There is nothing in the Frequentist framework that assigns probabilities to single events or hypotheses. That doesn’t mean you can’t partially leave the framework and have a hybrid philosophical approach to your data, but that’s the point – you’re out of the framework (without necessarily contradicting it).

But let me ask you this. Is there a mathematical formalization of the concept of “probativeness”, like there is for probabilities in the Bayesian framework? In other words, how do you measure the plausibility of a hypothesis quantitatively?

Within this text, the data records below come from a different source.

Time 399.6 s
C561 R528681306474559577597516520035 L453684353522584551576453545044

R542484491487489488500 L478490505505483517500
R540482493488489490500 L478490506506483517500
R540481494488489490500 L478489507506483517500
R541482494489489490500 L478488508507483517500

“I should say in light of this there is another issue in it and that is that it presents the p-value as a conditional probability, which it definitely isn’t. It would be quite odd to mathematically condition the probability of some event on a hypothesis being true. One can only condition on things that are random…”

Both statements are incorrect. You can very much condition on non-random variables and p-values are definitely conditional probabilities. Within the Frequentist framework, the random variable requirement would only hold for the conditional variable (not the variable you’re conditioning on). But in probability theory in general even that requirement is absent.

Georgi Georgiev says

Feel free to read this: https://normaldeviate.wordpress.com/2013/03/14/double-misunderstandings-about-p-values/ and the discussion here: https://theoreticalecology.wordpress.com/2013/03/15/is-the-p-value-a-conditional-probability/ and finally you can read Mayo & Spanos 2010 “Error Statistics”, page 27 in the section “P-values are Not Posterior Probabilities of H0”, where the best explanation on why a p-value is not to be written as a conditional probability is given.

On mathematical expressions of probativeness and severity see Mayo & Spanos 2006 – “Severe Testing” and/or search the posts on errorstatistics.com.

I think all of the above resources are available for free.

Am says

What is meant by various null hypotheses? How do these null hypotheses differ? Thanks!

The Cthaeh says

Hi, AM. What I meant to say there was that a scientist (or anybody) who uses null hypothesis significance testing will test a specific number of null hypotheses throughout their career. For example, anytime they perform a new experiment in which they look for “statistically significant differences” between 2 or more groups. You can think of this set of tested null hypotheses as an abstract place where they are kept. Some of them happen to be correctly rejected, others incorrectly rejected, yet others correctly NOT rejected, and so on.

Not that anybody’s counting this in real life, but I like giving more visual explanations of concepts, but in this case it seems my wording was a bit confusing. Thanks for pointing this out!